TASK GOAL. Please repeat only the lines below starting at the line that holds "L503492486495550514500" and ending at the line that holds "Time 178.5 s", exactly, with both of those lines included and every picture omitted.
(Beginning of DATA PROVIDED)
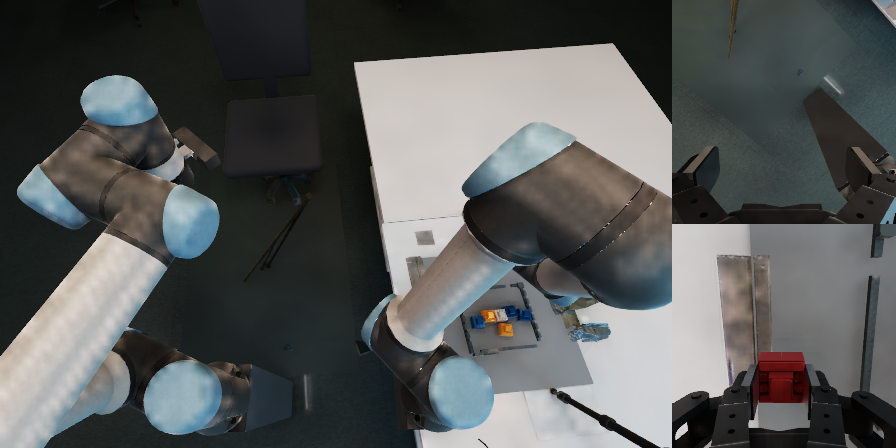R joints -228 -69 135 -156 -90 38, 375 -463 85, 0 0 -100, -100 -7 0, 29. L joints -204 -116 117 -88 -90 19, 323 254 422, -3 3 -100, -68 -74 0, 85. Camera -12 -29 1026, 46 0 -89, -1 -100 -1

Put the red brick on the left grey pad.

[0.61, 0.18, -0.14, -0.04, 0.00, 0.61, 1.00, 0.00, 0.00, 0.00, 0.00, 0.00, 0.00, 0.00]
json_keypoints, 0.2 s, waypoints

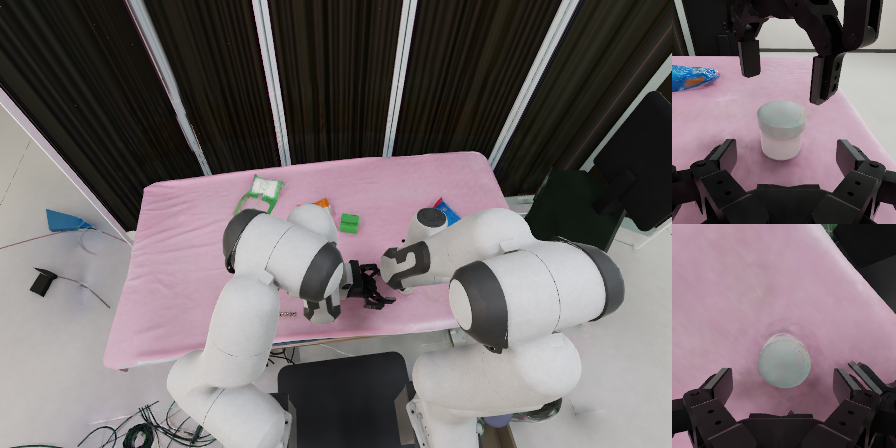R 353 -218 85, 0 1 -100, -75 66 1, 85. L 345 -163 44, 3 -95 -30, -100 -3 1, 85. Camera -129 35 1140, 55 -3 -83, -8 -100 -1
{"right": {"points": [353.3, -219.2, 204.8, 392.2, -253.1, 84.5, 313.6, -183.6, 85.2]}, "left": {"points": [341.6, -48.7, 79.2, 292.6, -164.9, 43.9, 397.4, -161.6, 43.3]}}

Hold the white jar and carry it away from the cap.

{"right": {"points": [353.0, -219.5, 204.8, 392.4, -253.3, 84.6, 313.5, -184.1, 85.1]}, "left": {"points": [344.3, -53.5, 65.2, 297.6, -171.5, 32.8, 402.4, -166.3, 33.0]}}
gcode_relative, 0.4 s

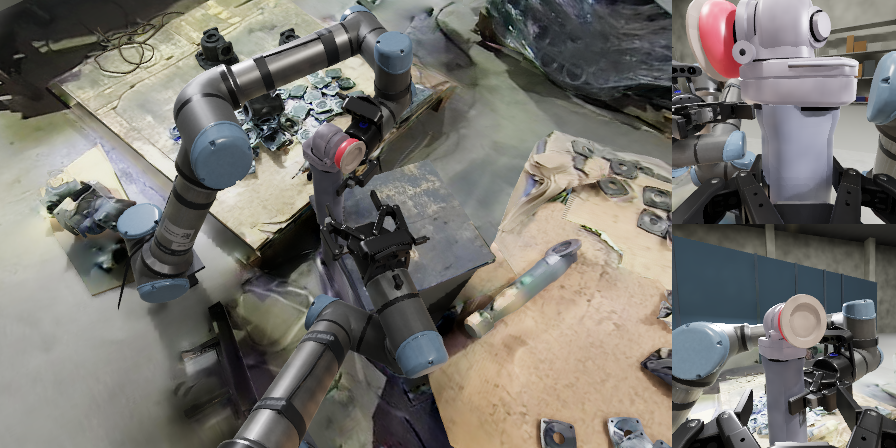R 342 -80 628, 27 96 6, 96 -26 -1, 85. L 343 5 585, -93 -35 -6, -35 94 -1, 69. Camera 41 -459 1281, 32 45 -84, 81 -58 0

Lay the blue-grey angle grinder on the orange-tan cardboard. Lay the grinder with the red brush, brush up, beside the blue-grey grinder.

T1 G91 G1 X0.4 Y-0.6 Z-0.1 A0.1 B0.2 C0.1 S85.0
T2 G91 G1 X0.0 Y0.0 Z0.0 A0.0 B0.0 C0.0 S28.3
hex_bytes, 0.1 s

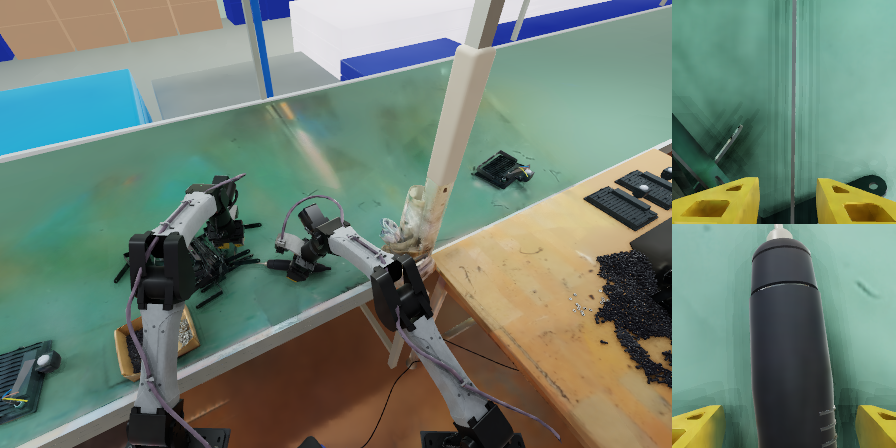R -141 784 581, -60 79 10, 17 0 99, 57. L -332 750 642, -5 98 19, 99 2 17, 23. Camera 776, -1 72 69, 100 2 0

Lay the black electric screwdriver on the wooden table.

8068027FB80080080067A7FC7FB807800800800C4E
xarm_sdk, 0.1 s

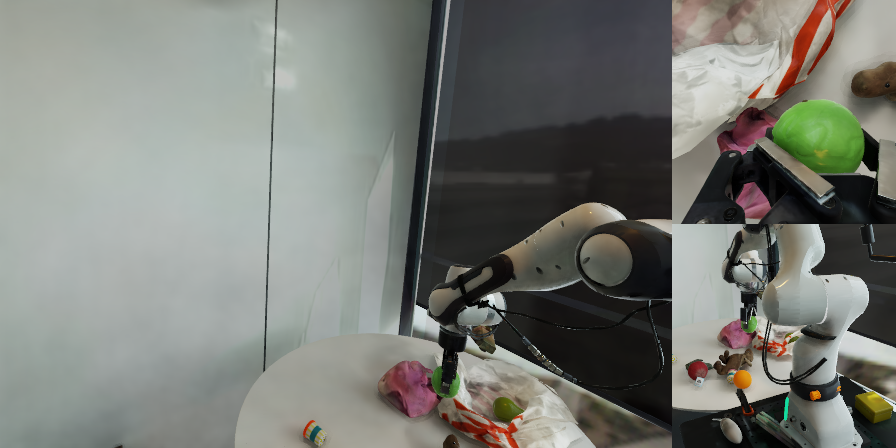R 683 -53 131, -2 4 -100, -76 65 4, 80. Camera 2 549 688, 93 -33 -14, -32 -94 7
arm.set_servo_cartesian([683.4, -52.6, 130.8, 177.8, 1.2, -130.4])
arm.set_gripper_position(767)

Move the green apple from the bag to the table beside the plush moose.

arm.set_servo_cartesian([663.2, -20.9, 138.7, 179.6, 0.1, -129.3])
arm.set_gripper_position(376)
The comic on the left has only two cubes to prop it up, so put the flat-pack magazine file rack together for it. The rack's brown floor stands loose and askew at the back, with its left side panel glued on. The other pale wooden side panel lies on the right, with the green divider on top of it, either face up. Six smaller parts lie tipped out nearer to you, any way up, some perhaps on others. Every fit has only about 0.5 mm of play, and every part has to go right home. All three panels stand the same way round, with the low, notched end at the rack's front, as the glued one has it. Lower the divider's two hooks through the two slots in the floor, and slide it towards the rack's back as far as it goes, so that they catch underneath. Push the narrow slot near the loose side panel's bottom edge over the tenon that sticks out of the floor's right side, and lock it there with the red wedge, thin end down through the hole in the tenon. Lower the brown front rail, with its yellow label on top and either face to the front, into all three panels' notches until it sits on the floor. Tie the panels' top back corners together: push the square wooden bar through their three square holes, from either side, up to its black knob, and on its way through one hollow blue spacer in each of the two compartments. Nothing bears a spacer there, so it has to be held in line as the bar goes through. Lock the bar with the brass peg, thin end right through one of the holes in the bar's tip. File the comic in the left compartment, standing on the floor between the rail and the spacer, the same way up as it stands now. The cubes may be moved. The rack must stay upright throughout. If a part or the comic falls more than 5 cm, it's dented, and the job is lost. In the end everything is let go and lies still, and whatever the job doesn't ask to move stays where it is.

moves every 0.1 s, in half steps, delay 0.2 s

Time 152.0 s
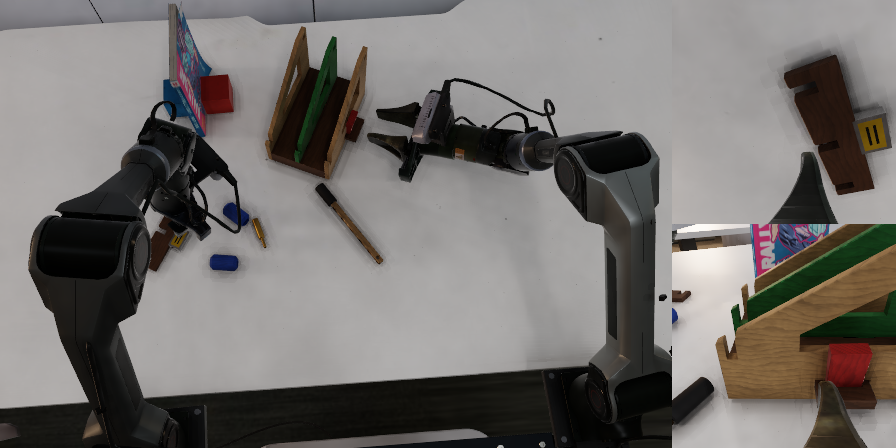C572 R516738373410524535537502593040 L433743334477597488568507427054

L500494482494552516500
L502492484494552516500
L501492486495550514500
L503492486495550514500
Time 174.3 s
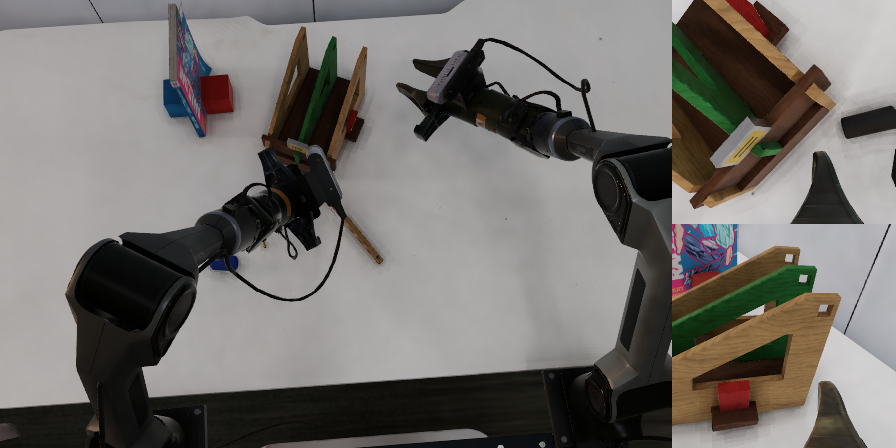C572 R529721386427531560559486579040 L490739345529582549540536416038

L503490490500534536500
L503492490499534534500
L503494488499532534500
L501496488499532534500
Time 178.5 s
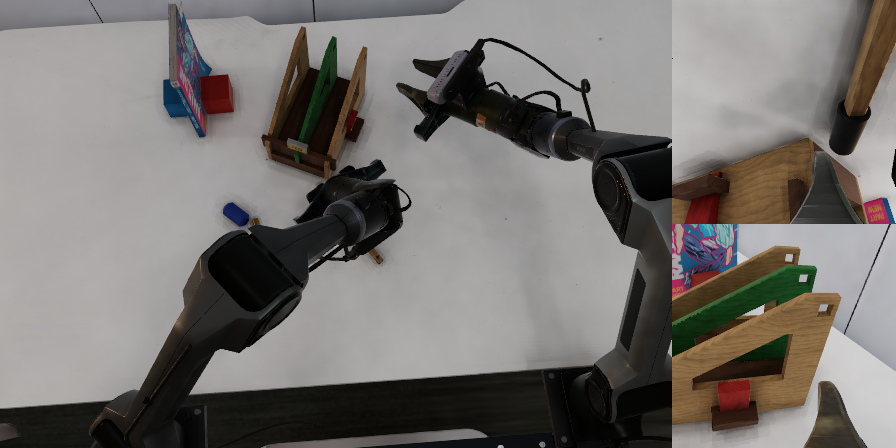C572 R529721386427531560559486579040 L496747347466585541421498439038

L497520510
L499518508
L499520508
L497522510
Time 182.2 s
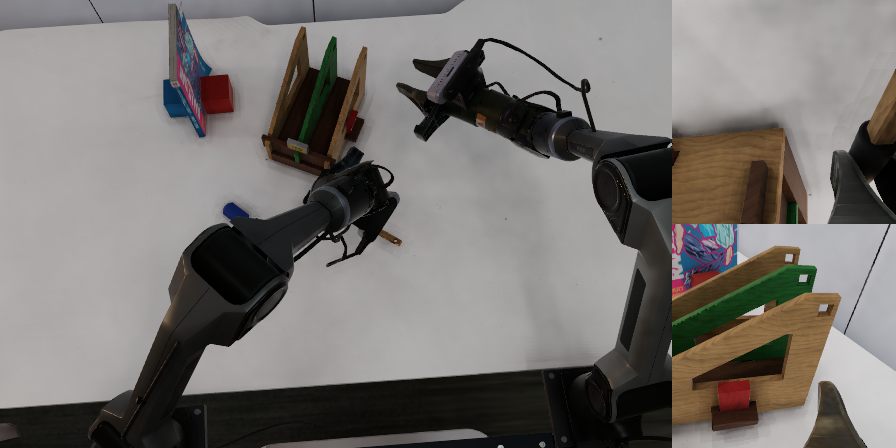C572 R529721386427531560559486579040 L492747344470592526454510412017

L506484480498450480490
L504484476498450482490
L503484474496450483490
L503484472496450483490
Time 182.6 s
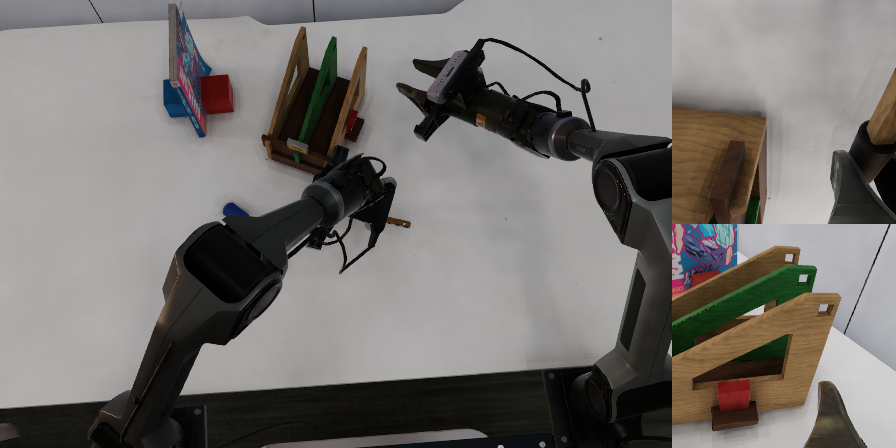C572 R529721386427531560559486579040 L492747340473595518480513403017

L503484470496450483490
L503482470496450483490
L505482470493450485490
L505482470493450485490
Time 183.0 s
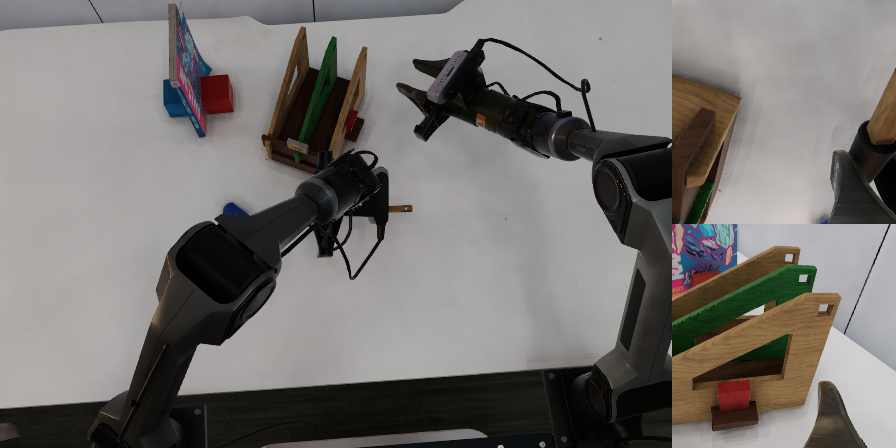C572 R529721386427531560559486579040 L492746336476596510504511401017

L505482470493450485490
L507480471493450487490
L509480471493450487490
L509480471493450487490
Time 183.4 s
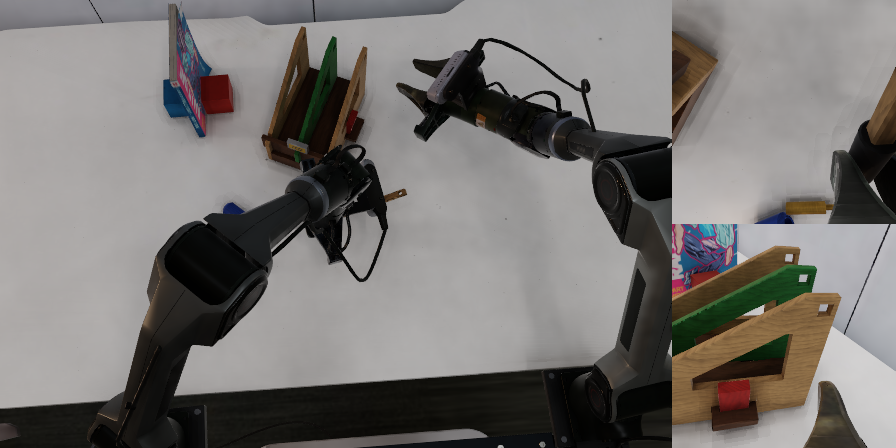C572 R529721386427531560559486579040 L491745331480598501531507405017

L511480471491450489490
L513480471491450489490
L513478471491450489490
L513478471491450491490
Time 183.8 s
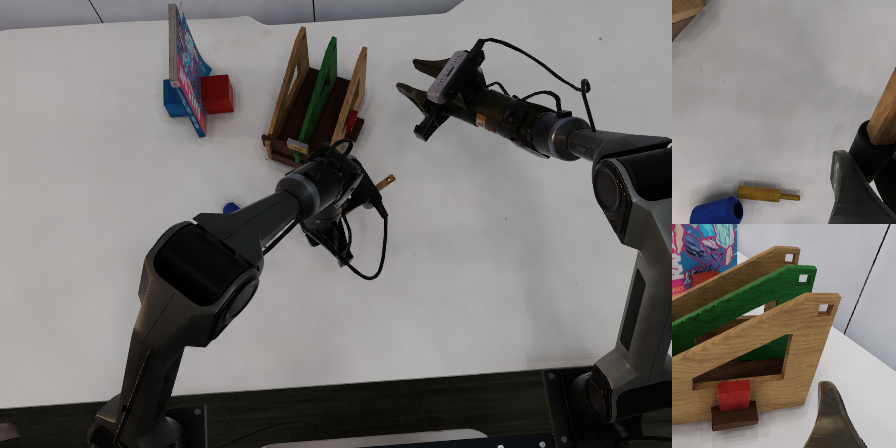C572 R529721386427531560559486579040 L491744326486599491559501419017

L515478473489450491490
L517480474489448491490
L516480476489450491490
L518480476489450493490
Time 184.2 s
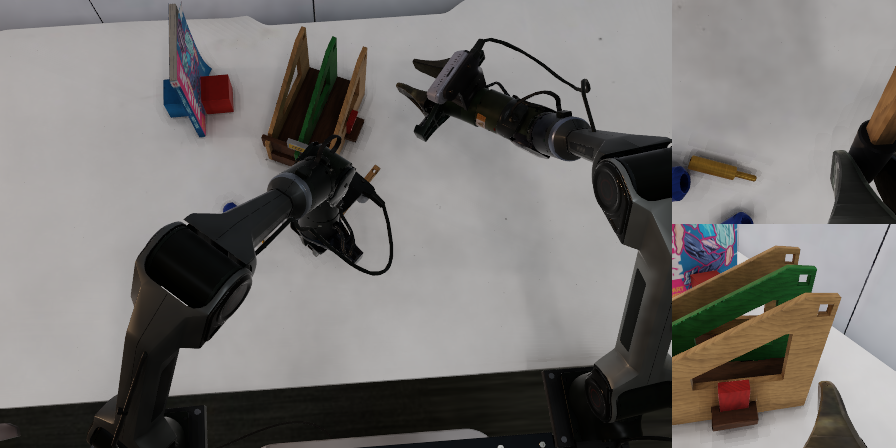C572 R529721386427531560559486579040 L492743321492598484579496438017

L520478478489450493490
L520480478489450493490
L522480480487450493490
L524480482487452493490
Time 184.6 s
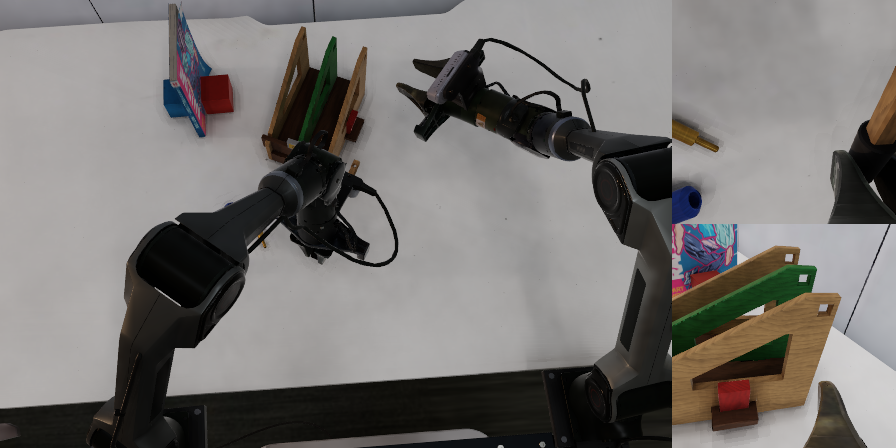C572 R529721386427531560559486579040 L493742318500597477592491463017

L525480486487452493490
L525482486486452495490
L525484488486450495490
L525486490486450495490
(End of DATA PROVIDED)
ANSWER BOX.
L503492486495550514500
Time 174.3 s
C572 R529721386427531560559486579040 L490739345529582549540536416038

L503490490500534536500
L503492490499534534500
L503494488499532534500
L501496488499532534500
Time 178.5 s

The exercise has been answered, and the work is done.